Вместо ответа начальник махнул рукою в белой перчатке.

Вывели из крепости. Чудом уцелевшая хатёнка за холмом, с разорванной соломенной стрехой, уже превратилась в шинок. Там торговали горелкой. Прыткая шинкарка, выскочив на перекосившееся крыльцо, замахала навстречу обеими руками, приглашая гостей.

   — Кто это? — спросила с тревогою в голосе, указывая глазами на Петруся.

Старшой, не отвечая, взял из её рук чарку и кусок хлеба, затем разрешил своим подчинённым тоже войти в шинок. Там собралось немного людей, но они уже наполнили помещение своими голосами. Стража усадила пленника на скамейку между своими оголёнными саблями.

   — Бери чарку! — почти силой втолкнули в пальцы синеватую стеклянную посудину. — Выпьем за нашу победу!

И Петрусь впервые в жизни влил в себя целую чарку жгучей жидкости.

Солдаты, их начальник, снявший белые перчатки, кричали: «Молодцы! Выдержали! Выстояли!» — и все трое, вместе с подвыпившими на радостях казаками, затянули песню о сизом орле над чистой степью — так, что и Петрусь, у которого сразу зашумело в голове, запел вместе со всеми, удовлетворённо вслушиваясь в свой голос, вплетающийся в чужие голоса, будто там белый голубок трепещет крыльями между сизыми голубями. И вдруг подумал: нет, нужно ехать в Киев, намалевать на тех будущих воротах подвиги казаков и солдат, всех людей, чтобы все надолго, навек запомнили, как били вместе врагов.

Один солдат, наклонившись лицом к Петрусевым глазам, возвратил ему саблю — память о товарище Степане, — ласково обнял, не переставая петь песню... Что ж, Петрусь поставит в своём малеванье именно этих молодых и пригожих парней, молодых, пригожих, но с обожжёнными огнём лицами, с рубцами, намалюет именно этих казаков в полотняных сорочках, и молодых, и немолодых, рассевшихся, обнявшихся за тёмным дубовым столом, пока что единственным в хатёнке, зато густо уставленным напитками. Он видел их ещё вчера на валу. Намалюет шинкарку с лоснящимися, словно блинчики из печки, щеками и какими-то искрящимися глазищами. Намалюет и полковника Палия... Намалюет множество виденного-перевиденного люда... А ещё постарается совсем по-иному изобразить Мазепу.

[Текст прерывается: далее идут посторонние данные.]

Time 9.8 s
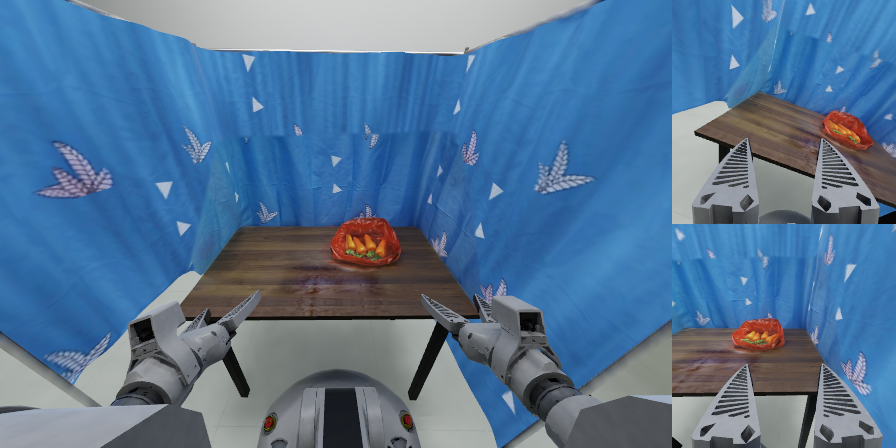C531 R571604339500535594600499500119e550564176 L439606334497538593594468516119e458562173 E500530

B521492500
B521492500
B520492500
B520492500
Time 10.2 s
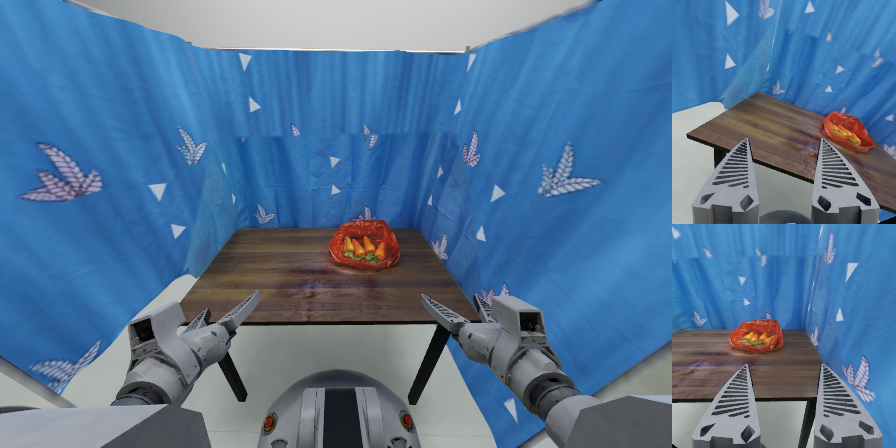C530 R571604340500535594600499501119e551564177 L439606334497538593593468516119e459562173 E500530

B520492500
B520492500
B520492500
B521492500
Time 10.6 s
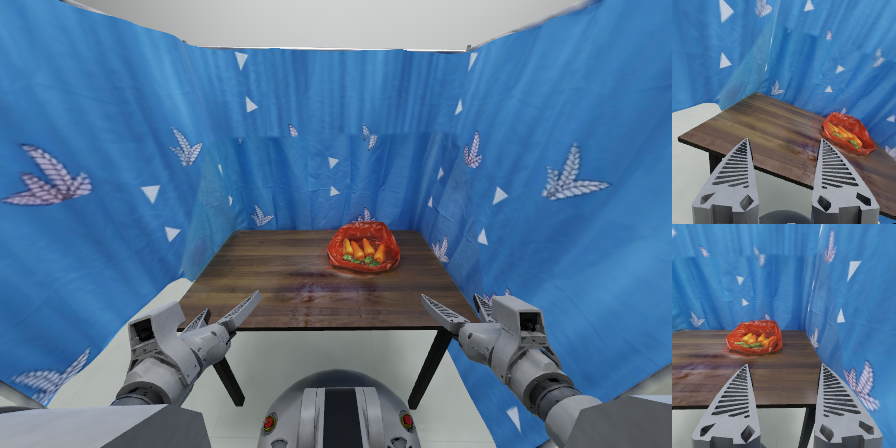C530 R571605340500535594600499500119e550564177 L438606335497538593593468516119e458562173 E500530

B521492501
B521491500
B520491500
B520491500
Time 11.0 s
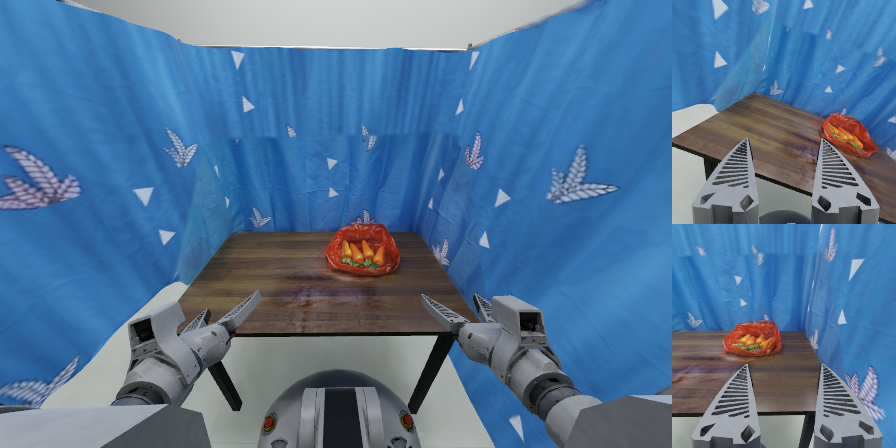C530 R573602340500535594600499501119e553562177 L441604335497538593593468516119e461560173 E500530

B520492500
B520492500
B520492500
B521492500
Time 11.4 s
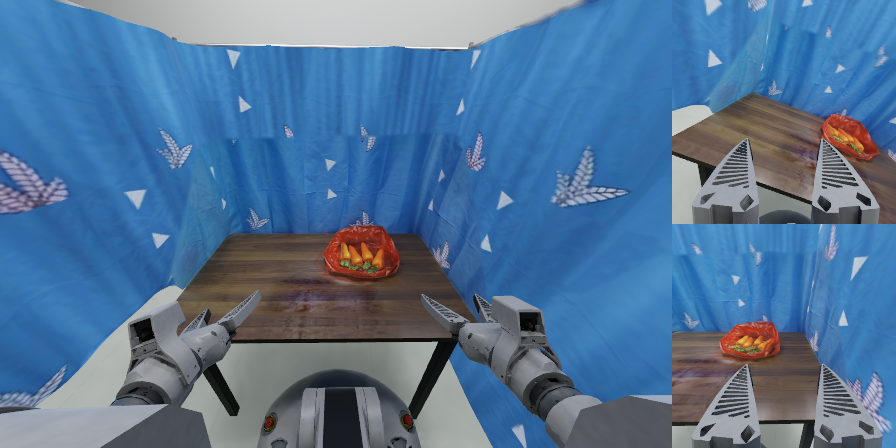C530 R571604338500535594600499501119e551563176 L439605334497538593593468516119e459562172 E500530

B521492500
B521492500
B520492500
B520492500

Петрусь встал со скамейки, вышел из шинка — поющие не останавливали. А когда он возвращался, на крыльце его встретила шинкарка.

   — Ой, голубь мой! — зашептала она. — Я уже подумала, что и тебя на муки ведут.. Тут одного бандуриста — только что увели его — били, били...

   — Били?

Шинкарка с опаской глядела на прикрытую дверь.

   — За то, что Мазепу хвалил... И не отрёкся, завзятый, от своих слов, так и увели...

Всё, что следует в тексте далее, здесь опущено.